Es interesante el reflejo que muestra la película de una sociedad enferma, sometida a la ley del más fuerte, obsesionada con la tiranía de la guerra aunque no haya guerra. El padre esconde también, dentro de ese optimismo ennegrecido por la tragedia, una cierta adoración de la violencia, que se nos representa en su colección de armas de fuego. Y de esta forma es también la violencia la que parece ser el único instrumento para resolver los problemas. Es un poco pavoroso el retrato de la indiferencia, de la justificación de los daños colaterales, de la condenación del que no comulga con el despotismo. Y resulta interesante la confrontación entre los dos padres, el del posible abusador y el de la víctima, que por otro lado parece más interesado en saber si su hijo era realmente gay.
También se centra en el abusador la película Tench (Patrice Toye, 2019), un retrato sin concesiones, que nos presenta el perfil psicológico de un joven pedófilo que, tras salir de la cárcel, inicia un proceso de adaptación a la sociedad. Se trata de una inteligente traslación al cine de una novela escrita por la psicóloga forense Inge Schilperoord en torno a un personaje atormentado por sus propios deseos. Porque un libro se puede permitir trasladar los pensamientos del protagonista, pero la película adopta una posición más distanciada. La ambivalencia de este personaje es una de las claves de la excelencia de esta película.
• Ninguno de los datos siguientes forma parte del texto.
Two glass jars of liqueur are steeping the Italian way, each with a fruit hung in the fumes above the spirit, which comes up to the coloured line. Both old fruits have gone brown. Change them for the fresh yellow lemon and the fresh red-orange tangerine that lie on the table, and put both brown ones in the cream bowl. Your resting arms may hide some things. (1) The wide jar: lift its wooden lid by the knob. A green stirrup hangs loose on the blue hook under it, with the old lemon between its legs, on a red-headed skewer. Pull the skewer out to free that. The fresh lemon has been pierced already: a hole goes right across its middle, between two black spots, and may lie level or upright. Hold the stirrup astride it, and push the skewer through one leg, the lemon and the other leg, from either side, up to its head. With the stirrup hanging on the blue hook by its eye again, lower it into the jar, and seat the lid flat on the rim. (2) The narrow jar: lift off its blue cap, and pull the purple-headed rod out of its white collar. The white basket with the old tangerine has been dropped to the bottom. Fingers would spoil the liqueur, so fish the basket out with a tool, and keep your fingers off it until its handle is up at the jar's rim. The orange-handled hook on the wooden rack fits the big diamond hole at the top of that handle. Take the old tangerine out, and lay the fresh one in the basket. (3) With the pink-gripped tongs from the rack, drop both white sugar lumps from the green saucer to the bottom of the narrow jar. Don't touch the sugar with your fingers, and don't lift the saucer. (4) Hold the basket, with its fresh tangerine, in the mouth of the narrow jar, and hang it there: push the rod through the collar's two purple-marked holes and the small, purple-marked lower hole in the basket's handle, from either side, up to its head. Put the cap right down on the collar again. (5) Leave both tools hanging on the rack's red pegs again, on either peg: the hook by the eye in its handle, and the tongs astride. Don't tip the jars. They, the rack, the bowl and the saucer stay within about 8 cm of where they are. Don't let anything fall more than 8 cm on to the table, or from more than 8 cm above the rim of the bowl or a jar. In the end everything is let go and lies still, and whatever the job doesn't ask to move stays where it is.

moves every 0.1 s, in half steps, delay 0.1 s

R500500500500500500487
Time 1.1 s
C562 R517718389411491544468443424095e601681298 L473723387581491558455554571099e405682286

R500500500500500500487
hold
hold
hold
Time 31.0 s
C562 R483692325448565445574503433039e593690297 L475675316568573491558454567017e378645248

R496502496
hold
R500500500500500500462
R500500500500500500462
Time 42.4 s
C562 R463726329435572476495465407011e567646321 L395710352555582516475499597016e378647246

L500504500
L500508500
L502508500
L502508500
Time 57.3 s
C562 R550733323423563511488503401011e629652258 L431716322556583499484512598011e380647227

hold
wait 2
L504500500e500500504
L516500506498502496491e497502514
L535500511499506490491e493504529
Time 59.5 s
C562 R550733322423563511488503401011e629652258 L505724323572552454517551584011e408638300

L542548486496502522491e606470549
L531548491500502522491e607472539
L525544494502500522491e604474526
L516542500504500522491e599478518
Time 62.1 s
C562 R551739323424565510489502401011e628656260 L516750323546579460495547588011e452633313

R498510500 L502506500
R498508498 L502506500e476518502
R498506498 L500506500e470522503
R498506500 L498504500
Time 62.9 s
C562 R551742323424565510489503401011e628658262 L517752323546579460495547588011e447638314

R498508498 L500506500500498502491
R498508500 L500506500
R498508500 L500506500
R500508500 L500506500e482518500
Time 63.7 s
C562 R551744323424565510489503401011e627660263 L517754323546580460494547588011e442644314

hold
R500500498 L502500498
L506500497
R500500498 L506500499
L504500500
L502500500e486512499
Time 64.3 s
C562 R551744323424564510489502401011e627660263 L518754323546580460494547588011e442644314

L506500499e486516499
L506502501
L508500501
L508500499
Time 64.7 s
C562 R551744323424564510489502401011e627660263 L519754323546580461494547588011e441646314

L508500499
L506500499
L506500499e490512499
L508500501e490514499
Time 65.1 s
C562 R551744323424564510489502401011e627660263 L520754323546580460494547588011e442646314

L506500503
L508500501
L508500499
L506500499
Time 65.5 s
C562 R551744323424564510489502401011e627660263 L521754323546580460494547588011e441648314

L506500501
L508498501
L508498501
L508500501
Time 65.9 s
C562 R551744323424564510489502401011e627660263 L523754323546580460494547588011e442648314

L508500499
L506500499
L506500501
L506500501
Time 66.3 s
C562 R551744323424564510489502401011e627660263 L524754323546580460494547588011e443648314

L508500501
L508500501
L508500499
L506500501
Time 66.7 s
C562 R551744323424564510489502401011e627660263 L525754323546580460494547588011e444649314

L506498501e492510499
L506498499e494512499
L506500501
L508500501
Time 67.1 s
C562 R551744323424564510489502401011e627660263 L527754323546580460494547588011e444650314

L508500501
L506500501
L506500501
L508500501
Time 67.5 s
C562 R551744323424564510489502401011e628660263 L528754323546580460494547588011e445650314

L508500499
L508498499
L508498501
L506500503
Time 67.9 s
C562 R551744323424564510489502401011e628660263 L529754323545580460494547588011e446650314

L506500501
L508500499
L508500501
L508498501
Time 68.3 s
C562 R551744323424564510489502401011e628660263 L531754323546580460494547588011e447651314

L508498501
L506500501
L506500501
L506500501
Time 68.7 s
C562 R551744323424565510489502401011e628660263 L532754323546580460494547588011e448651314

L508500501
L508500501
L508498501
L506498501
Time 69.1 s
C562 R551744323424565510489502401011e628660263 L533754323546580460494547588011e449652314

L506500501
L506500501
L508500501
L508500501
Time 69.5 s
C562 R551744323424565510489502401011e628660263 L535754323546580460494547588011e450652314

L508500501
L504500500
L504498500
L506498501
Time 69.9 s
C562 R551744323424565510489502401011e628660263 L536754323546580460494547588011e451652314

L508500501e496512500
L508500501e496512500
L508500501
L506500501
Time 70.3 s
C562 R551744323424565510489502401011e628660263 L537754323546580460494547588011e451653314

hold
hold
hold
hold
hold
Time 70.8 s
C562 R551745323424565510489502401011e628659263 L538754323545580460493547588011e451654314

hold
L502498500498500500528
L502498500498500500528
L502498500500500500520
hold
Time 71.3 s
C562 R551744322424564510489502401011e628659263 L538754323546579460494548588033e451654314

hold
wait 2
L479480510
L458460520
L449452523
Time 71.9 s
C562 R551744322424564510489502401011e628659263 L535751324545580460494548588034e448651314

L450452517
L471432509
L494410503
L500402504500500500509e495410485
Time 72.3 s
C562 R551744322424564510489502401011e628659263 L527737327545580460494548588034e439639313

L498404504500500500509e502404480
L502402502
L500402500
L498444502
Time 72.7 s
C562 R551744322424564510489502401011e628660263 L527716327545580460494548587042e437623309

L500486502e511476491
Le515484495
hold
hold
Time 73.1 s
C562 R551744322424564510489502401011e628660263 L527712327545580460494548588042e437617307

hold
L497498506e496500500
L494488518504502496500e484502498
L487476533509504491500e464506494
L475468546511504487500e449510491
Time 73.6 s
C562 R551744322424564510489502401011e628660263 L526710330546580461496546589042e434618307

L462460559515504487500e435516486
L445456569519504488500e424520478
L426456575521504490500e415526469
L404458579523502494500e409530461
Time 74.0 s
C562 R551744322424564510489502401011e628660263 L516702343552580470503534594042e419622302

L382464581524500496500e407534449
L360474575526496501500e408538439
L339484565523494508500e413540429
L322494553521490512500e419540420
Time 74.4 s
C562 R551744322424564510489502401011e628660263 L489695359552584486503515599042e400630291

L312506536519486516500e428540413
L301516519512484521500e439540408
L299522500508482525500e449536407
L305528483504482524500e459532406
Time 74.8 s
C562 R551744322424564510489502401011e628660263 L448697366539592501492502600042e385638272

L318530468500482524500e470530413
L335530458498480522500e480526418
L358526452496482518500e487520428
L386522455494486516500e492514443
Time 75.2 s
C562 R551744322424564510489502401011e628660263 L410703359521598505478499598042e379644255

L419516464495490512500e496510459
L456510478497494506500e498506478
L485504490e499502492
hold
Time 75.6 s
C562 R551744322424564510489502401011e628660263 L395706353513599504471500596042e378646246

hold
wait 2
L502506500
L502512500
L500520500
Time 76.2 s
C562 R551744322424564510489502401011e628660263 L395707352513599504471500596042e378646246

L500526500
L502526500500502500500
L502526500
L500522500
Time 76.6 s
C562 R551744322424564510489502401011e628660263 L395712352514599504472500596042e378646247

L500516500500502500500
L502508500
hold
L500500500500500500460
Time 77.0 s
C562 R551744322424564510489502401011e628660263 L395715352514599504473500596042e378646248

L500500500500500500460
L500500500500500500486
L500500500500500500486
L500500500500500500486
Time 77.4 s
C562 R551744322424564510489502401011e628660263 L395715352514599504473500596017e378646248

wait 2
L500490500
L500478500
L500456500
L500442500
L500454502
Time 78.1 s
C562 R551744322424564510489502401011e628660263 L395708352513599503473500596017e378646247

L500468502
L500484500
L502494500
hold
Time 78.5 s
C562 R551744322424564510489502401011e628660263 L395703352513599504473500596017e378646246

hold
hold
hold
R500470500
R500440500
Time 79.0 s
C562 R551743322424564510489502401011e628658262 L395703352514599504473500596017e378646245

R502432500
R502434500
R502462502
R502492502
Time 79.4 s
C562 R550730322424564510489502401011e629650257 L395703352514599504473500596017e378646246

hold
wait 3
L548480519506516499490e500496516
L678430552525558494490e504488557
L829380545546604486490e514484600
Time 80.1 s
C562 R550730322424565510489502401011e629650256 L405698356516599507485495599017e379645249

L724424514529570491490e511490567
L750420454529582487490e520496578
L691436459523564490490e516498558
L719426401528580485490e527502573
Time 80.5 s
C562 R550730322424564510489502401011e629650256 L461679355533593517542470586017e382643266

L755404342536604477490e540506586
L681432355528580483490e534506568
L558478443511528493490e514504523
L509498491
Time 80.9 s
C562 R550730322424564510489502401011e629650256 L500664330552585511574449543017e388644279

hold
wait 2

El pez del título, la tenca, representa ese lado bondadoso, su capacidad para empatizar con un ser vivo y evitar su muerte. La niña, por el otro lado, es su tentación, el acceso a un deseo prohibido. La escena del lago tiene algo de Frankenstein, que transmite al mismo tiempo un sentimiento de empatía, pero también una amenaza constante. Y en cierto modo, desde el momento en que establece una relación con su compañera de trabajo, una persona adulta como él, nos damos cuenta de que su intento de transformación es inútil. La película consigue introducirnos en la psicología de un personaje difícil (espléndido también el trabajo del actor Tijmen Govaerts) sin necesidad de verbalizar, sólo con una mirada sutil.
Atlàntida Film Fest se puede ver en Filmin hasta el 27 de agosto.